It was easy based on all your info, since I could not reproduce. So
thanks for your help! Everything should be committed now, and I'll cut a
new release tomorrow so we can hopefully put this behind us.
diff mbox

Patch

diff --git a/backend.c b/backend.c
index 093b6a3a290e..f0927abfccb0 100644
--- a/backend.c
+++ b/backend.c
@@ -1723,6 +1723,14 @@  static void *thread_main(void *data)
  			}
  		}

+		/*
+		 * If we took too long to shut down, the main thread could
+		 * already consider us reaped/exited.

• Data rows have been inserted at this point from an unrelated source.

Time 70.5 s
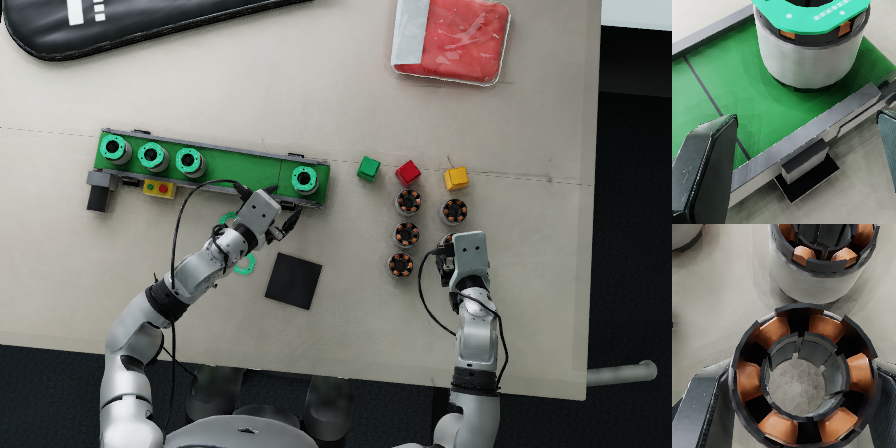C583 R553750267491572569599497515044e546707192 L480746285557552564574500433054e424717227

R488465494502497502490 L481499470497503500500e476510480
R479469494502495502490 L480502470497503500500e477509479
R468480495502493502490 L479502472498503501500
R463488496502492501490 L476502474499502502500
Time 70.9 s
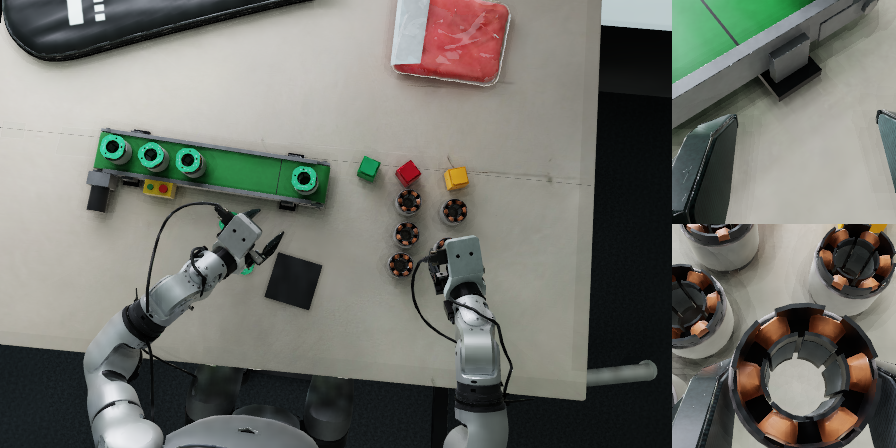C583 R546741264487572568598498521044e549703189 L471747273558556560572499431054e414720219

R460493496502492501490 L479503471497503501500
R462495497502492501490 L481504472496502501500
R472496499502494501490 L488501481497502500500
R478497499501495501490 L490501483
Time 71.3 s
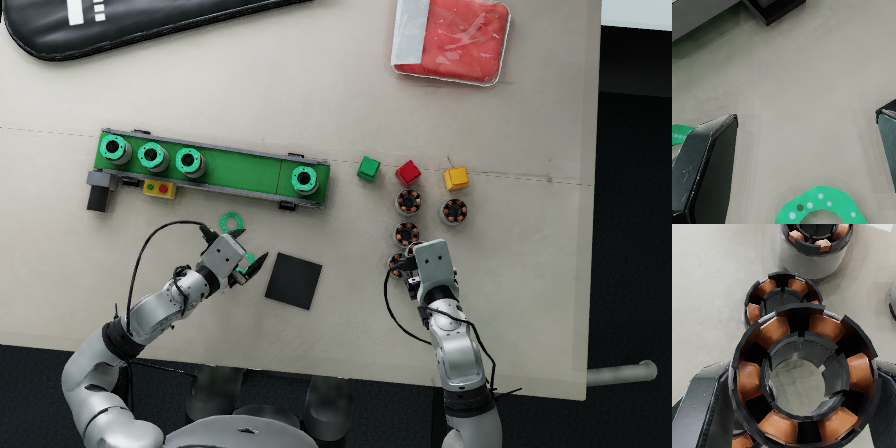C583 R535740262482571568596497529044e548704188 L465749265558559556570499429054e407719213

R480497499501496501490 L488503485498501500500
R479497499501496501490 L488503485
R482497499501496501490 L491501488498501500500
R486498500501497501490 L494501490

If that happens, break
+		 * out and clean up.
+		 */
+		if (td->runstate >= TD_EXITED)
+			break;
+
  		clear_state = 1;

  		/*
diff --git a/fio.h b/fio.h
index 080842aef4f8..74c1b306af26 100644
--- a/fio.h
+++ b/fio.h
@@ -588,7 +588,7 @@  extern const char *runstate_to_name(int runstate);
   * Allow 60 seconds for a job to quit on its own, otherwise reap with
   * a vengeance.
   */
-#define FIO_REAP_TIMEOUT	60
+#define FIO_REAP_TIMEOUT	300

  #define TERMINATE_ALL		(-1U)
  extern void fio_terminate_threads(unsigned int);